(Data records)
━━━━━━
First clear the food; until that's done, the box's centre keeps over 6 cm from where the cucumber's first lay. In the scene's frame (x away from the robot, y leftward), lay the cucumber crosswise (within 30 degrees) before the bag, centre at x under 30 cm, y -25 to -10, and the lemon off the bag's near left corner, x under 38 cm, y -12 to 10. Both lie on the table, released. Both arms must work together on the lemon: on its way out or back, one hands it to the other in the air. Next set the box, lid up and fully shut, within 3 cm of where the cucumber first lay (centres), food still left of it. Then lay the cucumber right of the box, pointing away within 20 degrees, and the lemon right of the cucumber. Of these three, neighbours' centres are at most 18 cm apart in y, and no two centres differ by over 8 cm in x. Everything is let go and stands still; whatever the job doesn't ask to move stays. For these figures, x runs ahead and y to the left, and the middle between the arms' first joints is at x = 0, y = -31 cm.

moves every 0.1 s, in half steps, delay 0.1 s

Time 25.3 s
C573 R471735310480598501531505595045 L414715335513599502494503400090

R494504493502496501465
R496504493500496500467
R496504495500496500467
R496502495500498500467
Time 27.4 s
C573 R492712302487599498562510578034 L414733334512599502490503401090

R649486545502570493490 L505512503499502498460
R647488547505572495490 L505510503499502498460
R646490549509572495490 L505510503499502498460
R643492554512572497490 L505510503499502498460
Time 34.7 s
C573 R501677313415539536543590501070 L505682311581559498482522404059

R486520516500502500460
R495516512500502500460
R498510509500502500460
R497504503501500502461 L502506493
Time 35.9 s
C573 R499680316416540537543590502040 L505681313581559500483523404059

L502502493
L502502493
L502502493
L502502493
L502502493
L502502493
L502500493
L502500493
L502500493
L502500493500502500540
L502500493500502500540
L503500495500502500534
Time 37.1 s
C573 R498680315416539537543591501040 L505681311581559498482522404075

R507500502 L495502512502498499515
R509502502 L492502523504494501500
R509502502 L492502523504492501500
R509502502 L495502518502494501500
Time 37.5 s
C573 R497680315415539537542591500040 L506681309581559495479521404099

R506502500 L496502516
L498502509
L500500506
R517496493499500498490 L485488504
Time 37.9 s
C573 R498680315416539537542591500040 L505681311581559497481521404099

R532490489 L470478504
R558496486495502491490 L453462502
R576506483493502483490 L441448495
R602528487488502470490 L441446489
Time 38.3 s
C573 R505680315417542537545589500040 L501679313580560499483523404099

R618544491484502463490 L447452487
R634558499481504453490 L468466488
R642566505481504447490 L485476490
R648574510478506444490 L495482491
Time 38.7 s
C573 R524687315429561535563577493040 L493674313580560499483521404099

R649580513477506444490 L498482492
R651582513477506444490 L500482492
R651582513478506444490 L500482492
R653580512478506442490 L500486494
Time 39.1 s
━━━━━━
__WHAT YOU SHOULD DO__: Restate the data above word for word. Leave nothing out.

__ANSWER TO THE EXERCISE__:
First clear the food; until that's done, the box's centre keeps over 6 cm from where the cucumber's first lay. In the scene's frame (x away from the robot, y leftward), lay the cucumber crosswise (within 30 degrees) before the bag, centre at x under 30 cm, y -25 to -10, and the lemon off the bag's near left corner, x under 38 cm, y -12 to 10. Both lie on the table, released. Both arms must work together on the lemon: on its way out or back, one hands it to the other in the air. Next set the box, lid up and fully shut, within 3 cm of where the cucumber first lay (centres), food still left of it. Then lay the cucumber right of the box, pointing away within 20 degrees, and the lemon right of the cucumber. Of these three, neighbours' centres are at most 18 cm apart in y, and no two centres differ by over 8 cm in x. Everything is let go and stands still; whatever the job doesn't ask to move stays. For these figures, x runs ahead and y to the left, and the middle between the arms' first joints is at x = 0, y = -31 cm.

moves every 0.1 s, in half steps, delay 0.1 s

Time 25.3 s
C573 R471735310480598501531505595045 L414715335513599502494503400090

R494504493502496501465
R496504493500496500467
R496504495500496500467
R496502495500498500467
Time 27.4 s
C573 R492712302487599498562510578034 L414733334512599502490503401090

R649486545502570493490 L505512503499502498460
R647488547505572495490 L505510503499502498460
R646490549509572495490 L505510503499502498460
R643492554512572497490 L505510503499502498460
Time 34.7 s
C573 R501677313415539536543590501070 L505682311581559498482522404059

R486520516500502500460
R495516512500502500460
R498510509500502500460
R497504503501500502461 L502506493
Time 35.9 s
C573 R499680316416540537543590502040 L505681313581559500483523404059

L502502493
L502502493
L502502493
L502502493
L502502493
L502502493
L502500493
L502500493
L502500493
L502500493500502500540
L502500493500502500540
L503500495500502500534
Time 37.1 s
C573 R498680315416539537543591501040 L505681311581559498482522404075

R507500502 L495502512502498499515
R509502502 L492502523504494501500
R509502502 L492502523504492501500
R509502502 L495502518502494501500
Time 37.5 s
C573 R497680315415539537542591500040 L506681309581559495479521404099

R506502500 L496502516
L498502509
L500500506
R517496493499500498490 L485488504
Time 37.9 s
C573 R498680315416539537542591500040 L505681311581559497481521404099

R532490489 L470478504
R558496486495502491490 L453462502
R576506483493502483490 L441448495
R602528487488502470490 L441446489
Time 38.3 s
C573 R505680315417542537545589500040 L501679313580560499483523404099

R618544491484502463490 L447452487
R634558499481504453490 L468466488
R642566505481504447490 L485476490
R648574510478506444490 L495482491
Time 38.7 s
C573 R524687315429561535563577493040 L493674313580560499483521404099

R649580513477506444490 L498482492
R651582513477506444490 L500482492
R651582513478506444490 L500482492
R653580512478506442490 L500486494
Time 39.1 s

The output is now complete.